Tiny houses may have started out as a lifestyle choice, but as cities grow steadily more expensive, more and more are turning to them as affordable housing options for the homeless.
Stephanie Sena of Student Run Emergency Housing broke ground on what she hopes is the first of many in a vacant lot on a block of rowhouses.
"We've been operating in church basements and now we are breaking ground and doing what we can to increase the inventory of affordable housing in the city of Philadelphia," Sena said.
Sena calls her model a "cozy cottage" — about a thousand square feet made from a kit for about $75,000.
Another initiative under way would create a village of eight to 10 much smaller units that would be a first step out of homelessness.

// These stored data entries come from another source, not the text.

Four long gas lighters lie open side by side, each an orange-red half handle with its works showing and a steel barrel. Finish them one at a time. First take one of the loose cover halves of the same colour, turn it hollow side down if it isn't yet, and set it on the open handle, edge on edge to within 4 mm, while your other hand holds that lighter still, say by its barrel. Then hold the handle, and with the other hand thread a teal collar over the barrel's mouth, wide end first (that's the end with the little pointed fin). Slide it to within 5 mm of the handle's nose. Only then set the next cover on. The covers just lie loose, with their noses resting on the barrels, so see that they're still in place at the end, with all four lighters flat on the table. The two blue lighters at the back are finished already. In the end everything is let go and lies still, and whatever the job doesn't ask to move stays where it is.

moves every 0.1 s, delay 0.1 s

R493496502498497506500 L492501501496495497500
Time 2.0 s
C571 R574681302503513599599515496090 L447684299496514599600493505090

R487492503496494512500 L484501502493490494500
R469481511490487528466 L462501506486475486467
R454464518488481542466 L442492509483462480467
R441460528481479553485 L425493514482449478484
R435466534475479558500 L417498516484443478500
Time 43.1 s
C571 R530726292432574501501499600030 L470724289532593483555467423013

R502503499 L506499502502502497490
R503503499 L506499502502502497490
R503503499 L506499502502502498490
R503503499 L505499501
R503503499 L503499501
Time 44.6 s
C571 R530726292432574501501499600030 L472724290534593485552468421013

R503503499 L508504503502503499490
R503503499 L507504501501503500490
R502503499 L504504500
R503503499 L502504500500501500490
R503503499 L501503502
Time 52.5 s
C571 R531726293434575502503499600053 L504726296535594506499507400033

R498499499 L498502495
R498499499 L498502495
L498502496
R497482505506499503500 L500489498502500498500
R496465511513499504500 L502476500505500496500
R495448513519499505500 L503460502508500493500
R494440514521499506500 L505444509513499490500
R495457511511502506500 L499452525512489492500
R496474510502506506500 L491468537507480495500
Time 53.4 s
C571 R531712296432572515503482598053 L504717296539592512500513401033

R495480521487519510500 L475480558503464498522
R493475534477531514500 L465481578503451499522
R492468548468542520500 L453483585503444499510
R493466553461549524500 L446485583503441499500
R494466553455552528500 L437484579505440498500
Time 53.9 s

Cathy Farrell was so inspired reading about Seattle's use of tiny houses to shelter the homeless she formed a nonprofit to do it here. Sanctuary Village, as she envisions it, would be cluters of very small homes, about 100 square feet, built around a common area.
"A community bathhouse, laundry, kitchen so that people are meeting in community, supporting each other and then there's a place for a case worker to come and meet with them individually," she explained.
Farrell says putting a cluster together helps overcome the feeling of isolation that newly housed people often feel.
"It will allow them to live in community and to get the services that they need," she added.
Farrell is looking at a site in West Philadelphia but, like Sena, hopes more can be built if they succeed.